1d8a2198 · bump to v5.0.1 · Feb 19, 2021

Release: v5.0.1

fix parsing of spectra IDs from protein group yaml and some test files

v5.0.0

2b3b4b0b · bump version to v5.0.0 · Feb 17, 2021

Release: v5.0.0

LCA determination of proteins with multiple annotations: If a species/lineage is found for all protein accessions in a protein group, this species/lineage is chosen as LCA. Before: if any other species was determined --> various.

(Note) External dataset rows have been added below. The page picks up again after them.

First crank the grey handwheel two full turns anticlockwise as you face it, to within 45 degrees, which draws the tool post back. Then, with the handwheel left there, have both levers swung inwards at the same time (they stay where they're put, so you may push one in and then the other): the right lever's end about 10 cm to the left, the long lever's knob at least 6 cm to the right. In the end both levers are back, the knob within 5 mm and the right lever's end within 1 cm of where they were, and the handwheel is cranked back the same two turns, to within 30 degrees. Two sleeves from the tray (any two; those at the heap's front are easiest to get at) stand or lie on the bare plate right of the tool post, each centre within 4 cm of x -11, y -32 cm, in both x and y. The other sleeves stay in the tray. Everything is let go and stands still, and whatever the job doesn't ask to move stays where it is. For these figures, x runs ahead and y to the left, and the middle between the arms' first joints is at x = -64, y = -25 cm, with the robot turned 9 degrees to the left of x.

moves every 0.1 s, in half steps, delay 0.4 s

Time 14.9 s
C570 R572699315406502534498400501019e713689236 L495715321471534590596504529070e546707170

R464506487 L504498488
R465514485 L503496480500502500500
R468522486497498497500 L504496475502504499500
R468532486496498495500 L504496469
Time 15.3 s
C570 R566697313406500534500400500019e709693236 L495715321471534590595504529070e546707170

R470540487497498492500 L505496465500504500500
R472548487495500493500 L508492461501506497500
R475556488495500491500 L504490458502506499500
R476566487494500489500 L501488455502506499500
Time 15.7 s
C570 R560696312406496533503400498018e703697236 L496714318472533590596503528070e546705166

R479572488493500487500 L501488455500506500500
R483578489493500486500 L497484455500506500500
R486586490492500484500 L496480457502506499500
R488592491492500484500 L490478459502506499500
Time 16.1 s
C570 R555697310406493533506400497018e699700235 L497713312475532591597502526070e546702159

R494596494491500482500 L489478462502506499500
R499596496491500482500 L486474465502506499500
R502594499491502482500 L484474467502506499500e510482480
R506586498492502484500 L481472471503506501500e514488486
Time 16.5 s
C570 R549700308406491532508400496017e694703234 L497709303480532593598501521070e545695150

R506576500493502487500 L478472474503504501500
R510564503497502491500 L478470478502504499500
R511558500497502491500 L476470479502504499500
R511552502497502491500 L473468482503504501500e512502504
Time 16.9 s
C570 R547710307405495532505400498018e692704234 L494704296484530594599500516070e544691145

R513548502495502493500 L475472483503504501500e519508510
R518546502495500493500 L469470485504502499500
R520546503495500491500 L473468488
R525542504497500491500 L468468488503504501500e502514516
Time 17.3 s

LCA determination with two different methods:
1. (default) per protein group (with threshold, default: 1). If the ratio of proteins assigned to an ancestor is at least as high as the threshold, this ancestor is assigned to the entire group (multiple above threshold --> lca with highest support). Changes previous default behaviour. For example if a species/lineage is found for all protein accessions in one group, this species/lineage has a support of 100% and is chosen by the new lca-methode as LCA. Before: if any other species was determined --> various.
2. democratic: takes the one with highest occurrence among all protein groups in the whole task

New columns in summary.txt: lca-support, describing the number of proteins/spectra assigned to the respective LCA. Also the summary rule is adjusted for csv export, we only have to adjust the separator and includes spectra in output (if available).